= Professional Code of Quebec =

Professional law in Quebec

The Professional Code is a Quebec law that governs the professional system of the province of Quebec, in Canada. This system is composed of the Government of Quebec, the National Assembly of Quebec, the 46 professional orders, the Office des professions du Québec (OPQ) and of Conseil Interprofessionnel du Québec (CIQ) (Quebec's Interprofessional Council).

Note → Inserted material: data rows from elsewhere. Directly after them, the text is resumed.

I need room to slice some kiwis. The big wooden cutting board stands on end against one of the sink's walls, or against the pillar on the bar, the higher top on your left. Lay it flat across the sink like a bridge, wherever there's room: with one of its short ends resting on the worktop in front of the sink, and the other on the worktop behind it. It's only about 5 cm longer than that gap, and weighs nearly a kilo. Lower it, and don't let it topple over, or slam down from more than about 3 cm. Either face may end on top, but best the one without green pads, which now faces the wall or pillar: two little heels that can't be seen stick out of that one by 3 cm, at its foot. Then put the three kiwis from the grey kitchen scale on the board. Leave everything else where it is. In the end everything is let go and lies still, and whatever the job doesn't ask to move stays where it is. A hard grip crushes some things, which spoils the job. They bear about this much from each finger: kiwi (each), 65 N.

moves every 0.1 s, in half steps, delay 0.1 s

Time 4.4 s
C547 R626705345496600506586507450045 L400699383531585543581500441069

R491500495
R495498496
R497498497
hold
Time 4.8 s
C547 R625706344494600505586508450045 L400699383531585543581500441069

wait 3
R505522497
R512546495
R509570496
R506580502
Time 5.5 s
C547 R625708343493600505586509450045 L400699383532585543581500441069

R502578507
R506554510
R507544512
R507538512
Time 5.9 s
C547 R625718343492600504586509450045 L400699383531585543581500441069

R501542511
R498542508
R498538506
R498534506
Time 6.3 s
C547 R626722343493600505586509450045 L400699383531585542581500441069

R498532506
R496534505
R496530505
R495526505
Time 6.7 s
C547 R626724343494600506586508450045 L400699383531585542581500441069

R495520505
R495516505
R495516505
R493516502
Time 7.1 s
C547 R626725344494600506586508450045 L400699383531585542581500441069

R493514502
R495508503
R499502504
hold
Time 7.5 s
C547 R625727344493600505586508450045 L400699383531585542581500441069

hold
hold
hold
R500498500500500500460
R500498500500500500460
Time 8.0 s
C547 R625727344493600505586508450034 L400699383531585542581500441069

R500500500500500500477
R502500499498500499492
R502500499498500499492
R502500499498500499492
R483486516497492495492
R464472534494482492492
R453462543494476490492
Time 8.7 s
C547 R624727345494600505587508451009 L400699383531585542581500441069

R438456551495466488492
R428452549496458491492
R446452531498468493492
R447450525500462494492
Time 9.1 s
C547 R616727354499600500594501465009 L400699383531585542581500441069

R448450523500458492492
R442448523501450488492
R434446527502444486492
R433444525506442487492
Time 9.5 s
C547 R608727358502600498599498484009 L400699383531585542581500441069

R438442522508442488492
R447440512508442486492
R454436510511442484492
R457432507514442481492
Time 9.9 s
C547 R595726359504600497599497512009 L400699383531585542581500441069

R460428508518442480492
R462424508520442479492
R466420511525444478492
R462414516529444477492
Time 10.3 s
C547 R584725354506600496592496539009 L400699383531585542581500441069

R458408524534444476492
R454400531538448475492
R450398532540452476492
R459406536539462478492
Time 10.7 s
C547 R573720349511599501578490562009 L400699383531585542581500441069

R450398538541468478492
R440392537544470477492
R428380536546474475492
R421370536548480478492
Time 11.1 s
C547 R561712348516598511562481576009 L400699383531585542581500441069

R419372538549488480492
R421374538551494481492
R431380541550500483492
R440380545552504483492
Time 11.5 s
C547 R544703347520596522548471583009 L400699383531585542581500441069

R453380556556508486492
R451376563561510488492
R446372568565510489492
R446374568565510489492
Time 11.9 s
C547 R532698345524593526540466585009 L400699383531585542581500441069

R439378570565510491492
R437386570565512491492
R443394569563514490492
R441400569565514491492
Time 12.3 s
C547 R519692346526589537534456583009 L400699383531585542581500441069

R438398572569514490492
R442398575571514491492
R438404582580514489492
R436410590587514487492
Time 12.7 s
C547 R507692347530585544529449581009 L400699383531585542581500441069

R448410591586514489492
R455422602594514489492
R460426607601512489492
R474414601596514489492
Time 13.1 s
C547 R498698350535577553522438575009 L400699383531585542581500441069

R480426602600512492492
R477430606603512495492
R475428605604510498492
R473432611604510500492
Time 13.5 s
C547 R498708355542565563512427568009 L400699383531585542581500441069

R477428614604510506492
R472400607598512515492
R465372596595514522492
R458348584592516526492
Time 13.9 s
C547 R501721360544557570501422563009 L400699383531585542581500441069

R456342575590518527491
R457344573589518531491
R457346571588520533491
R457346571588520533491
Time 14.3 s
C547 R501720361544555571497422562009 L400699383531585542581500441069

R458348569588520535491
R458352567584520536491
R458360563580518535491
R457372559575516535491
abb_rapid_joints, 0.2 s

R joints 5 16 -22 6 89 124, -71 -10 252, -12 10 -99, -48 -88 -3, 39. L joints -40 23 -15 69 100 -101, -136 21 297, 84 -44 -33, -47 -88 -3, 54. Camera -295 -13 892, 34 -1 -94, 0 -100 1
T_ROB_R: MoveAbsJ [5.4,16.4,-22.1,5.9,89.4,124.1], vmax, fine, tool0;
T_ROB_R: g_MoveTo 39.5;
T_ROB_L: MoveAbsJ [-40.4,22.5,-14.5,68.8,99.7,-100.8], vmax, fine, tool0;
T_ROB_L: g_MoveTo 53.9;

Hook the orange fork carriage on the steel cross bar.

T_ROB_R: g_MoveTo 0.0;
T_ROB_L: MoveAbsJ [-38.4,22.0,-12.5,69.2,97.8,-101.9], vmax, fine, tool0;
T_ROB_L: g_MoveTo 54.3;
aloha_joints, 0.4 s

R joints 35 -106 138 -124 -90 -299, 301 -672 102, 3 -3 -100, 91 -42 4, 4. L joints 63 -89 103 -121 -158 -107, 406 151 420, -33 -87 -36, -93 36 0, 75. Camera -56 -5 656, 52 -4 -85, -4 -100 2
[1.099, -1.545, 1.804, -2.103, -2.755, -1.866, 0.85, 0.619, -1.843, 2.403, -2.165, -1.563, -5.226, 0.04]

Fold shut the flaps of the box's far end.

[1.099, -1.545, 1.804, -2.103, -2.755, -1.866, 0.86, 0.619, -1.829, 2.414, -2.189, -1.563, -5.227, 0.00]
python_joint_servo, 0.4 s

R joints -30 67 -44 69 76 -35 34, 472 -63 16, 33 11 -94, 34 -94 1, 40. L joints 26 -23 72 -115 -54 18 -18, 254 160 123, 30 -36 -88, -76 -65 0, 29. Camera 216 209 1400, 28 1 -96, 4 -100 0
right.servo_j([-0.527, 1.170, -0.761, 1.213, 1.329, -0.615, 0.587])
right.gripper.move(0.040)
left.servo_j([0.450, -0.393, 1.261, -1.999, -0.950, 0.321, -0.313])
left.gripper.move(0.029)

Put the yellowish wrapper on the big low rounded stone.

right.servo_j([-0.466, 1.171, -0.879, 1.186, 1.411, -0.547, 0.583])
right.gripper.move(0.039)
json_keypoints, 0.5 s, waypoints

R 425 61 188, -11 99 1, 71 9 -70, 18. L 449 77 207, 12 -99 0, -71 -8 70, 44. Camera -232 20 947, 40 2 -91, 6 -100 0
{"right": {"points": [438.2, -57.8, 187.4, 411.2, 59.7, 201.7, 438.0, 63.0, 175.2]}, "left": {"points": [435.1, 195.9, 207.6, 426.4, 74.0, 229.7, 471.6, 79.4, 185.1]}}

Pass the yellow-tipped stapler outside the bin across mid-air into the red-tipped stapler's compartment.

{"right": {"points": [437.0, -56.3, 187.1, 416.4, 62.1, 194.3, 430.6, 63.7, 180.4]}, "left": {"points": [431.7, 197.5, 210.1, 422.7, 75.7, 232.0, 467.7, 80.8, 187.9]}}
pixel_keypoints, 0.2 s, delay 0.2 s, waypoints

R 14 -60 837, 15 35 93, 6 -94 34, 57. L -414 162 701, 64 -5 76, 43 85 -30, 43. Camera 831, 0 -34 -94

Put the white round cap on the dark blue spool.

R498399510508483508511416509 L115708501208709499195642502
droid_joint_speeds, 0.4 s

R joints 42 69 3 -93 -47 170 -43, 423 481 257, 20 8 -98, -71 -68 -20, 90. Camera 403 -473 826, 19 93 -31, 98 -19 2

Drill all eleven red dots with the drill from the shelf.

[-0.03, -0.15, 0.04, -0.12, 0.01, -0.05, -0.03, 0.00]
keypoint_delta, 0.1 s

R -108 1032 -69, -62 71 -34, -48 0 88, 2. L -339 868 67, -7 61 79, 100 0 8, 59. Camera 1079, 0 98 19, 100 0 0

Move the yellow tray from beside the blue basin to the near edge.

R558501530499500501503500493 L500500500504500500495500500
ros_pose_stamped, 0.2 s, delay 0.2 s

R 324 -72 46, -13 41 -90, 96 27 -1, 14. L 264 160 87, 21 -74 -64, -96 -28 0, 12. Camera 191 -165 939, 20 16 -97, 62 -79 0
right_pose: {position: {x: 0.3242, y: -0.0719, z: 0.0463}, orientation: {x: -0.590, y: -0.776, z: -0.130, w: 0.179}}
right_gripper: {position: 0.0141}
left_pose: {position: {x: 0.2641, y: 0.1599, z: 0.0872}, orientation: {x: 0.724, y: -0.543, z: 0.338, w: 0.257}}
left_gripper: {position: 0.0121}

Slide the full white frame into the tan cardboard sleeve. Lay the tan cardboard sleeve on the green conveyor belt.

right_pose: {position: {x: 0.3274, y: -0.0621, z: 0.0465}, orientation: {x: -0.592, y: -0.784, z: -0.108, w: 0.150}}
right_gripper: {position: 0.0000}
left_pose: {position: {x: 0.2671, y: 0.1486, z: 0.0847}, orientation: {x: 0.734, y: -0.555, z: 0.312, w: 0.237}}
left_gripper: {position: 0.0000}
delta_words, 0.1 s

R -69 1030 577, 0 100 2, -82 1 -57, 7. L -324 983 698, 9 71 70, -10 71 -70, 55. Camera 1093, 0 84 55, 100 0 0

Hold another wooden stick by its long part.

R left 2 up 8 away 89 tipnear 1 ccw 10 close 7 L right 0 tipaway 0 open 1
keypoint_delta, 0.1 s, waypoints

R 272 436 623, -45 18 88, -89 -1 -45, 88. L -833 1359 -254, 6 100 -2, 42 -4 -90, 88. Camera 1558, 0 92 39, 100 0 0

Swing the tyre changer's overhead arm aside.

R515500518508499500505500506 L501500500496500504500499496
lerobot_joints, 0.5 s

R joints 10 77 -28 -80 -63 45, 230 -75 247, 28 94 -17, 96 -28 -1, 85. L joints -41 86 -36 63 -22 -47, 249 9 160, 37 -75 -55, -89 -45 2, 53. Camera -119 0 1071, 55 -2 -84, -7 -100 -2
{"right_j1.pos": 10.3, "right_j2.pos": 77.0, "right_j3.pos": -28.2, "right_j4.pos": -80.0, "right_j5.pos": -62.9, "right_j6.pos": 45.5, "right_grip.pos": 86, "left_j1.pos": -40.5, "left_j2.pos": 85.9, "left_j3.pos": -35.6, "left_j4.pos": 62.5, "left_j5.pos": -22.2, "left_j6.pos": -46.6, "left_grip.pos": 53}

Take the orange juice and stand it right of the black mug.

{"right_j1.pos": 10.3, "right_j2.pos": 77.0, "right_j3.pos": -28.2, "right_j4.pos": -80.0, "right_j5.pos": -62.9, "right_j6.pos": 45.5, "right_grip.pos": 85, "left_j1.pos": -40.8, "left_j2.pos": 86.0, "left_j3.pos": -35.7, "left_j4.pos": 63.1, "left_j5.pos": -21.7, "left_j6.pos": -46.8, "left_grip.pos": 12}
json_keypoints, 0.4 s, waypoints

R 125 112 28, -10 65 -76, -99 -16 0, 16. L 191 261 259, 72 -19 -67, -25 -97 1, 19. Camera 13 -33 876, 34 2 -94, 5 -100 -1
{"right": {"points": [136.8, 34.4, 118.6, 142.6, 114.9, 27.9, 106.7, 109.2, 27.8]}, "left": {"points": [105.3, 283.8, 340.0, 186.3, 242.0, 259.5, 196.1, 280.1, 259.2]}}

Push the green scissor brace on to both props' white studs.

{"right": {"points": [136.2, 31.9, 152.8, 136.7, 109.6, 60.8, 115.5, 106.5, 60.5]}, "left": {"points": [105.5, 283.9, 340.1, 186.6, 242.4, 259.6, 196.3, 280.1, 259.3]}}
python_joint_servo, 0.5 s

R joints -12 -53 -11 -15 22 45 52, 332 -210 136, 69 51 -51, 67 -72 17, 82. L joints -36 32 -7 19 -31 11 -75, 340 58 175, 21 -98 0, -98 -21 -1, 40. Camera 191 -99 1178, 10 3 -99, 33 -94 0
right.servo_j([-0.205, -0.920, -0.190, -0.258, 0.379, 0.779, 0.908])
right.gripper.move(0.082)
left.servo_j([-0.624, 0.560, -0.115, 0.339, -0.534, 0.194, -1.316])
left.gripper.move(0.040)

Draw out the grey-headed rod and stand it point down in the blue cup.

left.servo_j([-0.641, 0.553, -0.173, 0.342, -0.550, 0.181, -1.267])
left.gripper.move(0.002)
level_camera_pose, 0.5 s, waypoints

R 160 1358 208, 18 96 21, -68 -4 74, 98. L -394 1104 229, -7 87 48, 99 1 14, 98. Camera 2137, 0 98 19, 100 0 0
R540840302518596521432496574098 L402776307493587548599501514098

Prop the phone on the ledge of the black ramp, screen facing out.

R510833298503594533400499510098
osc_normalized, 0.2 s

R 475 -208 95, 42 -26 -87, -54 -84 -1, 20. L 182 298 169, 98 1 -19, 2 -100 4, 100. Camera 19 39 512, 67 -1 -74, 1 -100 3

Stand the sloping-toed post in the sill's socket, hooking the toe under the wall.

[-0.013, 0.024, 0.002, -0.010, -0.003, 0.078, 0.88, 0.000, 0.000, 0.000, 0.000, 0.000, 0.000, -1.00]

== Framework of the Professional Code ==

The Professional Code is a framework law defining the mandates, responsibilities, structure and functioning of:

- The Office des professions du Québec (OPQ),
- The Conseil Interprofessionnel du Québec (English: Quebec Interprofessional Council) (CIQ),
- The Quebec Professional Orders.

The Professional Code of Quebec defines:

1. the practice of the professional activities of members subject to the Professional Code;
2. the exclusive use of reserved professional titles;
3. the exclusivity of acts reserved for certain professions;
4. regulations to be adopted by the board of directors of each order;
5. the roles, duties and functioning of the board of directors of each professional order;
6. licenses issued by radiology, psychotherapist, directorate of a dental prosthesis laboratory;
7. the practice of professional activities within a limited liability partnership or a joint-stock company;
8. provisions specific to certain professions;
9. provisions for professional inspection and discipline;
10. penal provisions;
11. investigations and immunities;
12. the role of the OPQ Commissioner of Complaints regarding mechanisms for recognizing professional competencies.

== History ==

The Professional Code was created in 1973. In July 1973, the articles of the Quebec Professional Code relating to the Conseil Interprofessionnel du Québec (Quebec Interprofessional Council) entered into force and in September 1973 for the articles relating to the Office des professions du Québec. The majority of the other articles will be in force on 1 February 1974.